The Los Almos team has developed an elegant approach to synthesize colloidal-nanoparticle structures derived from their prior work on visible light emitters based on a core of cadmium selenide enclosed in a cadmium sulfide shell. By placing a mercury sulfide interlayer at the core / shell interface, the team transformed quantum dots into highly efficient emitters of infrared light, which can be tuned to a specific wavelength.
"This new synthesis allows for highly precise, atomic-level control of the thickness of the emitted mercury sulfide interlayer. By changing it in increments of a single atomic layer, we can tune the wavelength of the emitted light by jumping to discrete amounts of discrete amounts. , And so forth. Adjust this in a more sustained fashion by tuning the cadmium selenide core size, "said Vladimir Siavich, the lead chemist of the project.
Better than existing near-infrared quantum dots, these new structures show "blinking-free" emission at the single-dot level, which is almost absolute single-photon purity (which produces "quantum light") at room temperature, and faster. Rate of emission from. They both behave very well with optical and electrical excitation.
Single photons can be used as quibes in quantum computing. In cyber security applications, single photons can protect computer networks through quantum key distribution, which provides ultimate security through "unbreakable" quantum protocols.
Bio-imaging is another important application. The emission wavelengths of the newly developed quantum dots are within the near-infrared bio-transparency window, which makes them well suited for deep tissue imaging.
People cannot see infrared light, but many modern technologies rely on it, from night vision devices and remote sensing to telecommunications and biomedical imaging. Infrared light is also a big player in emerging quantum techniques that rely on the duality of light particles, or photons, which can also behave as waves. To uncover this quantum property, sources of "quantum light" are required that emit light in the form of individual quanta, or photons.

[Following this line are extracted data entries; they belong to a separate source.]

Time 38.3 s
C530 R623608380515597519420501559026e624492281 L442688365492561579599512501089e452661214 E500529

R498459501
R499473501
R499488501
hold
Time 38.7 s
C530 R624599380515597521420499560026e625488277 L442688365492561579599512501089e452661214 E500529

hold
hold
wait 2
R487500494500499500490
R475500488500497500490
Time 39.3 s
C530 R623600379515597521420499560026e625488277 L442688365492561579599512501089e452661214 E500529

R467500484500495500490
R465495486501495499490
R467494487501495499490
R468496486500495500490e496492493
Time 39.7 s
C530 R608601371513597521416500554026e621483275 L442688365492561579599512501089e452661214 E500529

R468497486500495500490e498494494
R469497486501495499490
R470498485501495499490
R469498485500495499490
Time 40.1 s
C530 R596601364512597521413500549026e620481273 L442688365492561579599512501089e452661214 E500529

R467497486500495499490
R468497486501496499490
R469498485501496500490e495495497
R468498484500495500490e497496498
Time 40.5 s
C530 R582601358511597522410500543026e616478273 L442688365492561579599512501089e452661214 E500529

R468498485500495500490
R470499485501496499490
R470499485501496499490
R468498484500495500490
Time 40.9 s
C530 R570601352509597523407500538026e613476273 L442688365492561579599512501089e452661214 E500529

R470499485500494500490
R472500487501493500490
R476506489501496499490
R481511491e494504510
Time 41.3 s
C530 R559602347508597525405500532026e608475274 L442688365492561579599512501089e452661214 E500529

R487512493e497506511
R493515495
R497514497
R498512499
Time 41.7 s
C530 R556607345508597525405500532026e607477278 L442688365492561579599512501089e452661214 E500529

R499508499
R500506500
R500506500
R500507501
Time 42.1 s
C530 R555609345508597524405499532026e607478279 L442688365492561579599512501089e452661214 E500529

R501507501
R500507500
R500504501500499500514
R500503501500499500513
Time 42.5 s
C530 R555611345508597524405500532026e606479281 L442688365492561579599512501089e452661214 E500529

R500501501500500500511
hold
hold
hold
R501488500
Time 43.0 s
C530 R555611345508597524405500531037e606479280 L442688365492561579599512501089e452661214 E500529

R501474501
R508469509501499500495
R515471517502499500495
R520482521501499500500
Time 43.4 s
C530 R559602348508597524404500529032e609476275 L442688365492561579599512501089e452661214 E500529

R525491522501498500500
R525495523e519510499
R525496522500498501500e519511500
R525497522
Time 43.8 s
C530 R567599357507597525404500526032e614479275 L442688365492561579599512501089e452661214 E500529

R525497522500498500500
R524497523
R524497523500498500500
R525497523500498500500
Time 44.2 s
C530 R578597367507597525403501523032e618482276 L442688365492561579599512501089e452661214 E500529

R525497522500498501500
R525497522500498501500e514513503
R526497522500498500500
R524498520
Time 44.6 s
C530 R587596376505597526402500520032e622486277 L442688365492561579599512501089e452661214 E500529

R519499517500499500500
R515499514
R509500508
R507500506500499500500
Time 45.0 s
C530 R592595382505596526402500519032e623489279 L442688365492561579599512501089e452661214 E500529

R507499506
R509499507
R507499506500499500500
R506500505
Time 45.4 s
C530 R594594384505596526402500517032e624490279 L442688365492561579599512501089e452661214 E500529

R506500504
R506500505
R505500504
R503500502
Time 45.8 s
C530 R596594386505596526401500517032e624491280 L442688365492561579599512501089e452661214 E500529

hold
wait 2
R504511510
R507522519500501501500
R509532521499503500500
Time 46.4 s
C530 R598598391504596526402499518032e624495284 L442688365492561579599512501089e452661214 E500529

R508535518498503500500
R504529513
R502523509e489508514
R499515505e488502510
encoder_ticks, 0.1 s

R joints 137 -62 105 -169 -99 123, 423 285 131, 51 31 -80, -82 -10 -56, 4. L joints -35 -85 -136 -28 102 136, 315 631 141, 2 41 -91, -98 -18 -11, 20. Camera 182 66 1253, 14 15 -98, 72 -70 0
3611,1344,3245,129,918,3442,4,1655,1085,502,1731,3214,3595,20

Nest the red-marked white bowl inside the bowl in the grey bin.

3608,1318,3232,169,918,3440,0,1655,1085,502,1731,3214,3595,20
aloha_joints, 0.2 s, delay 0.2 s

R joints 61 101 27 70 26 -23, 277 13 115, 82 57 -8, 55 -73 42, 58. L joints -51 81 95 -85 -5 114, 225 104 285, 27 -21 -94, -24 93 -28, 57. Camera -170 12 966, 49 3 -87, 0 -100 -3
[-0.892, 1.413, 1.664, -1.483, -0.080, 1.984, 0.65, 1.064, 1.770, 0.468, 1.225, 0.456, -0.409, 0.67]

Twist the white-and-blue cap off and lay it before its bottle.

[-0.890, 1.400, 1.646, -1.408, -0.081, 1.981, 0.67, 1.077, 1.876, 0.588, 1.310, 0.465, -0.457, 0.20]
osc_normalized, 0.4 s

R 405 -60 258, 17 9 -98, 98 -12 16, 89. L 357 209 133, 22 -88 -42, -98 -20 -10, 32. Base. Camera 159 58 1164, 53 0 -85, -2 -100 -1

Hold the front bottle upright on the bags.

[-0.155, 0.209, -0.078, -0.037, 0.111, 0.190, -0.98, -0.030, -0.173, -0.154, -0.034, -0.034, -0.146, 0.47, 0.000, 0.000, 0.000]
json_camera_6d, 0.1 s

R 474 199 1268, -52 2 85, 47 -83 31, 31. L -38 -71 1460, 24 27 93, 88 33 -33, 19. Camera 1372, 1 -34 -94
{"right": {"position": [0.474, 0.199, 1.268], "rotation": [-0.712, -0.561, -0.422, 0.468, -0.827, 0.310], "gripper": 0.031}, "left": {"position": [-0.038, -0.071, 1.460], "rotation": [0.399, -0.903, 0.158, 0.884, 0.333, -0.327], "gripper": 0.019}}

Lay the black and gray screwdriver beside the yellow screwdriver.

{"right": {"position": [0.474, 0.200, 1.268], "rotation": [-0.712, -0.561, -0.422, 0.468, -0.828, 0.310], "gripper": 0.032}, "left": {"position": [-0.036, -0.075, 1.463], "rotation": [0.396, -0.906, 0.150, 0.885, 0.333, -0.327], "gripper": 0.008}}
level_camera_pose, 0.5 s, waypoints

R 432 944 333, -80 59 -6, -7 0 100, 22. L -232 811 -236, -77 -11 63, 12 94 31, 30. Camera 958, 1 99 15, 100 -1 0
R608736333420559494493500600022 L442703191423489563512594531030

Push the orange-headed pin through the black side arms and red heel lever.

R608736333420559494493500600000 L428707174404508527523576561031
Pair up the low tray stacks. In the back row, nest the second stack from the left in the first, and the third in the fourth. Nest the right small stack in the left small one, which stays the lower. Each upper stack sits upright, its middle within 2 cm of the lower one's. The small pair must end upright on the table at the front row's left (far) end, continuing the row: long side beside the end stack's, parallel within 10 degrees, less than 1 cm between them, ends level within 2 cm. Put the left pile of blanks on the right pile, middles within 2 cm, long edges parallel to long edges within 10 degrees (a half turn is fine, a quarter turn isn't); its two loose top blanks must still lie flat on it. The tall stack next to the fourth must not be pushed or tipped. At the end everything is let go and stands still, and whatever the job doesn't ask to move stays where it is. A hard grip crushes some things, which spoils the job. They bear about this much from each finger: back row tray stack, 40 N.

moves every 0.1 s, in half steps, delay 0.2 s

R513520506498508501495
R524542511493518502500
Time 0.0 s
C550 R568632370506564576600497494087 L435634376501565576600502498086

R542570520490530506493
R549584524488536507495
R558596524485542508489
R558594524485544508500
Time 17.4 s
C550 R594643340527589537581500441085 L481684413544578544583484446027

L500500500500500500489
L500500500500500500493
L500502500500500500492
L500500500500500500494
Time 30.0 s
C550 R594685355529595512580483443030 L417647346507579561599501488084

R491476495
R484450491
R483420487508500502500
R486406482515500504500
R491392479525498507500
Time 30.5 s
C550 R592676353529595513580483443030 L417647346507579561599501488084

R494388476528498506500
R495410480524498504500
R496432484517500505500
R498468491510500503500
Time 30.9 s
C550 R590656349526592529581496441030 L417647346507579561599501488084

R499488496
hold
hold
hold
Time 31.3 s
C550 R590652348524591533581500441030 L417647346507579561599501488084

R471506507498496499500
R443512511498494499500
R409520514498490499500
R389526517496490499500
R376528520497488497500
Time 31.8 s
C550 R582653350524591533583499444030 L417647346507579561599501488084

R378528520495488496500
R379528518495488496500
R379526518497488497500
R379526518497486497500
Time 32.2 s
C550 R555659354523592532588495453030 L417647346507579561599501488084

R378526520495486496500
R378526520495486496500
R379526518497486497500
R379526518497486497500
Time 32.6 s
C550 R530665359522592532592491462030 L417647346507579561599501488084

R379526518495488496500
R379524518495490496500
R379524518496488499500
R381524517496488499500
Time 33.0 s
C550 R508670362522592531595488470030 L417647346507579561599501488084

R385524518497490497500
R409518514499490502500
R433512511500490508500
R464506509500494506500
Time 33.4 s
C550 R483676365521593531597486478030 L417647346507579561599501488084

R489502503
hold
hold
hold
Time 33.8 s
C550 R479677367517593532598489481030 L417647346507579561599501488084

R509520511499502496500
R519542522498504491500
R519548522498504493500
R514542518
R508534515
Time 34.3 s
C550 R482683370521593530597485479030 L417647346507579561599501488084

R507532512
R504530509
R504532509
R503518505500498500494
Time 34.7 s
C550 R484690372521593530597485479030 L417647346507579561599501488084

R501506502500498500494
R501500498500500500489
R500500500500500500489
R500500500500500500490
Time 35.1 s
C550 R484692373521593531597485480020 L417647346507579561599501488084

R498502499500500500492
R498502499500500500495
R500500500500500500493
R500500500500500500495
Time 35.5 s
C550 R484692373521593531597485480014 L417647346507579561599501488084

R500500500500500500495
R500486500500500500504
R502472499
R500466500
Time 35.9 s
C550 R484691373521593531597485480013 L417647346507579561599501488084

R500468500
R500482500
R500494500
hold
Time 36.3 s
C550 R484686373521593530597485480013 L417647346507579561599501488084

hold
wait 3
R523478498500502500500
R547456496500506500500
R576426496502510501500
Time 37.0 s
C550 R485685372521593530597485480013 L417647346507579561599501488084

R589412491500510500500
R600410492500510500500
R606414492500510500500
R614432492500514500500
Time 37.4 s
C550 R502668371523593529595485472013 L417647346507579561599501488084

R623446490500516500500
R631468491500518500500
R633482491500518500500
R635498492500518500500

"There is also a cool chemical element in achieving single-atomic layer accuracy in making these dots," said Jack Robinson, a member of the project focusing on quantum dot spectroscopy. "The thickness of the emitted mercury sulfide interlayer is similar for all points in the sample. It is very unique, especially for a chemically formed material in a beaker."
Klimov said, "However, this is just the first step. To take full advantage of 'quantum light' one needs to achieve photon indivisibility, that is, to ensure that all emitted photons are quantum-mechanically the same. This is the one Extremely difficult work, which we will take forward in our project. "
"The performance of high single-photon purity in infrared has immediate utility in areas such as quantum key distribution for secure communication," said lead author Viktor Klimov of a paper published today in Nature Nanotechnology by scientists at Los Alamos National Laboratory.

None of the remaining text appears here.